This week, you asked them all kinds of things and got them talking about the true definition of camping to their favourite recipes for cooking over fire. They answer questions about gear checks and maintenance, first aid, essential luxury items, and how to keep pests at bay – so watch below for all the details.

Listen to the full episode here:

Or you can watch the video version here:

Timestamps:

  • 00:00 – Intro
  • 01:34 – Has anyone made up their own windbreak? I was thinking of using shade cloth and star droppers. Thinking star droppers might be on the heavy and awkward to store side of things though, are there aluminium poles that would be suitable?
  • 06:39 – What do you look for when choosing a campsite and do you have any local faves?
  • 10:44 – I’m thinking of getting a good head torch but I don’t know if it’s worth spending good dollars on one or just replacing cheap ones as they stuff up.
  • 15:02 – Do you always pack clothing for any possible weather, or do you only ever bring clothing for the expected weather?
  • 16:28 – What’s your favourite recipe for camp stove and for open fires?
  • 19:38 – Do you consider using a caravan “camping”?
  • 22:19 – First aid, what knowledge is essential for campers and what items do you never leave without in your first aid kit?
  • 26:41 – Unpacking at home rituals and gear checks and maintenance. Wet or windy weather activities!
  • 30:31 – Ben you always seem very focused on weight and functionality (rightfully so) but what do you take camping that isn’t necessary or you consider luxury?
  • 33:19 – How to keep pesky pests at bay. Wildlife sure are experts at penetrating defences.
  • 36:28 – Right way to stake tent? Some say 45° away from tent, others 45° toward tent and some say vertically. Confusion reigns. For me, critical tent remains secure in wind!

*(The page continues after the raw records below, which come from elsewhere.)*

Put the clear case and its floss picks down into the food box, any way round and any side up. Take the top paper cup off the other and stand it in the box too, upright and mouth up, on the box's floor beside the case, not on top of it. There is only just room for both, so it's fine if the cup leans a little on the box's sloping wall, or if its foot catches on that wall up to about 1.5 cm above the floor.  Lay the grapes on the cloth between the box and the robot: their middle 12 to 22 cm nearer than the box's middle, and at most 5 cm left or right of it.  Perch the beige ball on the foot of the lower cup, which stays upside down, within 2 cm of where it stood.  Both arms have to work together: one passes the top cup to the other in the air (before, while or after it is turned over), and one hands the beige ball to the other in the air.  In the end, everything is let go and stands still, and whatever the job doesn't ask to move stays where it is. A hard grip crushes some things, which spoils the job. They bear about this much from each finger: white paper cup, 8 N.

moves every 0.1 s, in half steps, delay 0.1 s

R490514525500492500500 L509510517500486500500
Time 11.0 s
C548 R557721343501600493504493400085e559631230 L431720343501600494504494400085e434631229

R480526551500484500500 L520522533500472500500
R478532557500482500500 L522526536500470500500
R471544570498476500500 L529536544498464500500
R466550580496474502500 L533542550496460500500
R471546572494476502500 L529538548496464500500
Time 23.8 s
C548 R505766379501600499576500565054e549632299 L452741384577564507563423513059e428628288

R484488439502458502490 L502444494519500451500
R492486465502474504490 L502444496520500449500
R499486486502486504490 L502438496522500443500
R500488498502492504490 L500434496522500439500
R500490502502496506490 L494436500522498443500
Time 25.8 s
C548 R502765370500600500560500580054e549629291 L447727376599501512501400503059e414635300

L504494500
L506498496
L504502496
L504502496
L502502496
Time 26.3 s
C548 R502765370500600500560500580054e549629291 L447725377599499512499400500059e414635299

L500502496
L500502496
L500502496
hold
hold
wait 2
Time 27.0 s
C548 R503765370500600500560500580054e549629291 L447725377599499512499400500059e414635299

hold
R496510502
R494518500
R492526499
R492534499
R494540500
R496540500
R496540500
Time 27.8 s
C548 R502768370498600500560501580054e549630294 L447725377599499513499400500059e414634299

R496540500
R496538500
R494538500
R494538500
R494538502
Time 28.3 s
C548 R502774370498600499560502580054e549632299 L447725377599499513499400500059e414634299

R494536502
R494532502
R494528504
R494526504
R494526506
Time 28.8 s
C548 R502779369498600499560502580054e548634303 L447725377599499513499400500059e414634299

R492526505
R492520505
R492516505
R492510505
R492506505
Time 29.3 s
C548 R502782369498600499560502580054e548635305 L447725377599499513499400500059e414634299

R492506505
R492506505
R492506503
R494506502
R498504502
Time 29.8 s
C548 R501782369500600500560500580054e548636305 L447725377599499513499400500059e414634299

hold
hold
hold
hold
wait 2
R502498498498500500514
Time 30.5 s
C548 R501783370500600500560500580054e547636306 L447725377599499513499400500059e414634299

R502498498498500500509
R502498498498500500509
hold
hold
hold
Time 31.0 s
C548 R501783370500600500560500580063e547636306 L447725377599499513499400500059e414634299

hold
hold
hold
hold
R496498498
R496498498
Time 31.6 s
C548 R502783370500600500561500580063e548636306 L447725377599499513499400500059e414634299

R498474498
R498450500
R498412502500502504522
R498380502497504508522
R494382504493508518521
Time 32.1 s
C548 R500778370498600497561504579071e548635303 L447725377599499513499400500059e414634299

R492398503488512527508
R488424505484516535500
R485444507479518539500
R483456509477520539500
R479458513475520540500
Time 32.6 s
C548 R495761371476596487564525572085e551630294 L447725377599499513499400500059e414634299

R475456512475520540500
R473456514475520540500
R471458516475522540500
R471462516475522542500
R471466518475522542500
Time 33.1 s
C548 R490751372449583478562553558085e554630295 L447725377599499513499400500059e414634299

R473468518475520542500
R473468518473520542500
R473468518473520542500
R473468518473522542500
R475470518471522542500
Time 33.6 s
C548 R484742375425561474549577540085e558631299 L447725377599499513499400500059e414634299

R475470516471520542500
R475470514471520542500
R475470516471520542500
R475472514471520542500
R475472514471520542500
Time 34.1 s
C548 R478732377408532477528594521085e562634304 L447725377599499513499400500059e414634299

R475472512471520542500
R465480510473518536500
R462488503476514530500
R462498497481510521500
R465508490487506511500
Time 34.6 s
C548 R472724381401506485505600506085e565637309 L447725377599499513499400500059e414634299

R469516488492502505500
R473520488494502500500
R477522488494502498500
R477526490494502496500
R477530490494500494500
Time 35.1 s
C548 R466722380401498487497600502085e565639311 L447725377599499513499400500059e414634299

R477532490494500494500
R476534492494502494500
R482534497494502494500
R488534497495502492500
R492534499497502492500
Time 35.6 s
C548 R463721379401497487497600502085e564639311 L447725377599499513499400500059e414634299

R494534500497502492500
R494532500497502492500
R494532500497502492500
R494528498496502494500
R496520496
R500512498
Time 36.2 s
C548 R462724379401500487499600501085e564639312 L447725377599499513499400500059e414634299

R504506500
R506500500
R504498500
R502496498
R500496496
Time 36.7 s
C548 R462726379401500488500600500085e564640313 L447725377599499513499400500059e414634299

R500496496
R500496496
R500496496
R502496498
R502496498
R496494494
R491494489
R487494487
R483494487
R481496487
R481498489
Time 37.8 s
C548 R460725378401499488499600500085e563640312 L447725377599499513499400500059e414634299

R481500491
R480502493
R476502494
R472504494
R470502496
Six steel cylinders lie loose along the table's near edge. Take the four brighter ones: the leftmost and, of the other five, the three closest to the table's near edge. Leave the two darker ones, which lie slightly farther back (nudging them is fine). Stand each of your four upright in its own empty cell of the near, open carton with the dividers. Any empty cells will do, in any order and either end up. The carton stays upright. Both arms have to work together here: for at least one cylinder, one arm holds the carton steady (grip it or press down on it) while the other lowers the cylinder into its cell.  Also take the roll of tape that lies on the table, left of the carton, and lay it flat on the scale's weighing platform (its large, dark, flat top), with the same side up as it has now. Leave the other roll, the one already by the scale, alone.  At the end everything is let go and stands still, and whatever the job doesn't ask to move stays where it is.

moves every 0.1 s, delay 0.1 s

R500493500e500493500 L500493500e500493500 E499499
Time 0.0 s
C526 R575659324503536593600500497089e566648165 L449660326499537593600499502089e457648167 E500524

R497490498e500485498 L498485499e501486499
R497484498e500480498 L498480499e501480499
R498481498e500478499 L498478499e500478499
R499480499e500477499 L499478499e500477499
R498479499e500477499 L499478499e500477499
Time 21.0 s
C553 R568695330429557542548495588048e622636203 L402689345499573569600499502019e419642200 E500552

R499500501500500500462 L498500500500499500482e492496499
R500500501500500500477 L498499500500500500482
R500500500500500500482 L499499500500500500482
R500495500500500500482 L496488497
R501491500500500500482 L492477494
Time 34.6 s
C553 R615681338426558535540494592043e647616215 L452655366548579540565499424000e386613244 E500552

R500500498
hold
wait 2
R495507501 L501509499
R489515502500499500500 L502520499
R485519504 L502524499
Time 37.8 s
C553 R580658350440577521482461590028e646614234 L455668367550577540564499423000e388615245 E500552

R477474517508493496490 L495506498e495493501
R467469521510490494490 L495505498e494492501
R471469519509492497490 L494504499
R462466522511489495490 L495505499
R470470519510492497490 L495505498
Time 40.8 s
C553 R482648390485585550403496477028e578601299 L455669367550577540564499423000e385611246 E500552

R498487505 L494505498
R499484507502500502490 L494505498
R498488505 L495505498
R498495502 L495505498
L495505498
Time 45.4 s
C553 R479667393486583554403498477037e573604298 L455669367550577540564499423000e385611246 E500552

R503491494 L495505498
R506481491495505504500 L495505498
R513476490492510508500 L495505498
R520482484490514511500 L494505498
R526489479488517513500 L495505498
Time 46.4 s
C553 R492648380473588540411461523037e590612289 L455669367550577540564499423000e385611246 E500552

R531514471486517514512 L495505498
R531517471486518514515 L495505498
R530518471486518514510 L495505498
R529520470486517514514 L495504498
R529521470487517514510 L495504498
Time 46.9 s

Links to things mentioned in this episode:

Has anyone made up their own windbreak? I was thinking of using shade cloth and star droppers. Thinking star droppers might be on the heavy and awkward to store side of things though, are there aluminium poles that would be suitable?

Definitely, but we would suggest not taking star droppers as they are heavy so they could be dangerous in an accident. Even if you strap it on tightly if that starts to move it will become a spear with a lot of weight around it. Whatever you put on the roof rack, it must be secure. Aluminium poles will help save weight, so they are a good choice, and you’ll need good pegs and guy ropes too. Ben recommends taking a mesh tarp folded in half as it will slow the wind down without putting too much stress on the poles.

What do you look for when choosing a campsite and do you have any local faves?

Lauren says that she doesn’t like to share her favourite spots around as, in the past, some great sites have ended up getting trashed after they became popular. In terms of finding a good spot, Lauren says WikiCamps has been helpful as you can filter it down to your requirements and region. She looks for places that allow dogs, are bush camps/have minimal amenities, space for kids to roam, where fires are allowed (within fire season obviously) and near a water source. Ben largely feels the same as he prefers more remote camping where there is plenty of space and solitude.

Hey Ben and Lauren, I’m thinking of getting a good head torch but I don’t know if it’s worth spending good dollars on one or just replacing cheap ones as they stuff up…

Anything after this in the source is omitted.